Michael Beccaria <[log in to unmask]> wrote:
> Andrew,
> If you have MS Office, Microsoft has an OCR engine built in. I used it
> to OCR some college yearbooks at MPOW. It's not ABBYY but it works
> pretty well! It's scriptable using VBScript or your MS language of
> choice.
>
> http://msdn.microsoft.com/en-us/library/aa167607(office.11).aspx
> Notice the "OCR" method in the document.
>
> I can send you the scripts I have (they're short and simple) if you're
> interested in some working code. Let me know.
> Mike
Yes, I second that, it works pretty well. UpLib uses that by default
when you install onWindows. In fact, if you install one of the older
UpLib releases on a machine running Windows and having a recent Office,
it will create a Windows service that's a network OCR server callable
via HTTP from other machines.
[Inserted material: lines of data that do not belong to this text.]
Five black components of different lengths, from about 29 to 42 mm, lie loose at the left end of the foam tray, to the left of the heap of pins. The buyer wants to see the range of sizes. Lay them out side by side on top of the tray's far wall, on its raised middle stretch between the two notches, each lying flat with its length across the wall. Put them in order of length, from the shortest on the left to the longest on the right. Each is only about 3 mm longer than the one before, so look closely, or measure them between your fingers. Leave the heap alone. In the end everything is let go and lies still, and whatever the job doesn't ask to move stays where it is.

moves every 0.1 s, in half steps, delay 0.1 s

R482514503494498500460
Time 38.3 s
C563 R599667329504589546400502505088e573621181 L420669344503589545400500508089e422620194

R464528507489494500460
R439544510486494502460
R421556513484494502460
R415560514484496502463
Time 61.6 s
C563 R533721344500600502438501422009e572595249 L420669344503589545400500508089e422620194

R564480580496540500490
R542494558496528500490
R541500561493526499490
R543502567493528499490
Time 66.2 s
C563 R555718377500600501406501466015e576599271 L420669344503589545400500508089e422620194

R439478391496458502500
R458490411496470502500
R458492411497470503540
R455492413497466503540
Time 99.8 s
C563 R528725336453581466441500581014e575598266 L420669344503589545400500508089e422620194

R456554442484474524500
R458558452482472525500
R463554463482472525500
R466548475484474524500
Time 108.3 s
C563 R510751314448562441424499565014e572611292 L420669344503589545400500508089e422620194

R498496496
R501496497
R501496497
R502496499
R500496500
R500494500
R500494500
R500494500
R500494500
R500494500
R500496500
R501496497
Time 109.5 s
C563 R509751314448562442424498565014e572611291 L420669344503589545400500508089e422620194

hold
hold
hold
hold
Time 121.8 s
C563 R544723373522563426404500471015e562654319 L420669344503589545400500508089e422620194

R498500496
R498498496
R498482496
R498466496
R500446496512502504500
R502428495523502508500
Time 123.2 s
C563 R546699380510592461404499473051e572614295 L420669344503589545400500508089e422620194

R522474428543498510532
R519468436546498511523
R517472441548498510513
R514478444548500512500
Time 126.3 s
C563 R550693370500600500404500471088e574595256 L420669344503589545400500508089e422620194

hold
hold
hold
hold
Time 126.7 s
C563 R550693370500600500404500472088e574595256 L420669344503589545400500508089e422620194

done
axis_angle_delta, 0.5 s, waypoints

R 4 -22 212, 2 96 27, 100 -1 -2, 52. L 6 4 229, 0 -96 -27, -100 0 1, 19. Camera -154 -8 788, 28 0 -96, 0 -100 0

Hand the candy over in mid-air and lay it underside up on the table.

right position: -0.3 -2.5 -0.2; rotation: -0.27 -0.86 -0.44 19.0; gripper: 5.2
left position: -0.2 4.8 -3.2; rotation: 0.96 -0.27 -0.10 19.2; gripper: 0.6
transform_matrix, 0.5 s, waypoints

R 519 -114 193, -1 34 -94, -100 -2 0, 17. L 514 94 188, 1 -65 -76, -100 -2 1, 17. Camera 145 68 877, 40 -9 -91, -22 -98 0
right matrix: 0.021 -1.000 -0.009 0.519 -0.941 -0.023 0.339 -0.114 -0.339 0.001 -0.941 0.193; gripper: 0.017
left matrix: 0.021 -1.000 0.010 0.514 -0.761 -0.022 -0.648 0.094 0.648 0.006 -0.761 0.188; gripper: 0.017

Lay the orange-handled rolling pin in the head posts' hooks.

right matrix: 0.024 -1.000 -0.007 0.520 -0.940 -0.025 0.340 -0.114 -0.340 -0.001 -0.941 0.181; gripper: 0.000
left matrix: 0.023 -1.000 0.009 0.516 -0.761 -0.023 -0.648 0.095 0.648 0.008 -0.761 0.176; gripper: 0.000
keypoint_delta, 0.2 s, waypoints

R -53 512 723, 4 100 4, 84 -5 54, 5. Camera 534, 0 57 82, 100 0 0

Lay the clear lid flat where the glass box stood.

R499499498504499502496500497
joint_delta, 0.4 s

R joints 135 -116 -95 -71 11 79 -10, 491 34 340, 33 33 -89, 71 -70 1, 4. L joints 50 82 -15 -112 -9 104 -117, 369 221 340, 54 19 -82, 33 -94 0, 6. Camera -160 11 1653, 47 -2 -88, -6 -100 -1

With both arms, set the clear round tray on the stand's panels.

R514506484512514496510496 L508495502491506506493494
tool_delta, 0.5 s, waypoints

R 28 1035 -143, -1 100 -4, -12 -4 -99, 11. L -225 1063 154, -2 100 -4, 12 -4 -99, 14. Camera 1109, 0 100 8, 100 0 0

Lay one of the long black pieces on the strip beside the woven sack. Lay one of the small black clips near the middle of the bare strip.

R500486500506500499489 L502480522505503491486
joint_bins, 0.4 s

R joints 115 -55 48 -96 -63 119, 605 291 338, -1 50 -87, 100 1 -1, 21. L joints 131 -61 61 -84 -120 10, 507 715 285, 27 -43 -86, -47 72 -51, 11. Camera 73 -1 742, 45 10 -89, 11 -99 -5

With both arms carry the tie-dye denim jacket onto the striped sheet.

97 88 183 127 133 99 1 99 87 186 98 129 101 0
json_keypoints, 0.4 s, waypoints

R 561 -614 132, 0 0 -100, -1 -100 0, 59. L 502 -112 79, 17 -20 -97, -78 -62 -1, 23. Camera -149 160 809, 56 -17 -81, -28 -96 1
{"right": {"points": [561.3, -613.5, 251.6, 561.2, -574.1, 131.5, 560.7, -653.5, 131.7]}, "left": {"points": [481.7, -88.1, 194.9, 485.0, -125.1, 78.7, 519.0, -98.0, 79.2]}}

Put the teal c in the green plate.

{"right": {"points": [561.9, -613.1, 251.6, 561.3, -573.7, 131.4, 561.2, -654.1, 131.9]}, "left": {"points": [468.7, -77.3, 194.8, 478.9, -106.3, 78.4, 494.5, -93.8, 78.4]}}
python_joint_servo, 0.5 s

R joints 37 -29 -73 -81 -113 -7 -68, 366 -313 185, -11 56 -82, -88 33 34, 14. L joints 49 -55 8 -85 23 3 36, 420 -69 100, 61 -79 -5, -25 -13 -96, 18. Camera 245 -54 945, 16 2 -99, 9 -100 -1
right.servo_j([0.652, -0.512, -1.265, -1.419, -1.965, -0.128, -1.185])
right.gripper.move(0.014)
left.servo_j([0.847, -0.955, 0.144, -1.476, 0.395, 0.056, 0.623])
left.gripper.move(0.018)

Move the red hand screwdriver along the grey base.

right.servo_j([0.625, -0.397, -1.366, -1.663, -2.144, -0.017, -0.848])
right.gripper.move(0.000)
Even if you don't use UpLib for anything
else, you can still use the installed OCR service, though the output
format is somewhat UpLib-specific. Perhaps an "uplib-ocr-document"
command-line tool with hOCR output would be a good add to UpLib. It's a
one-liner in a UNIX environment:
cat `uplib-add-document --verbosity=0 --ocr --noupload foo.pdf | awk
'{ print $2; }'`/contents.txt | tail -n +3
My longer-term plan with UpLib is to move to OCRopus when it's out of
alpha.
Bill
|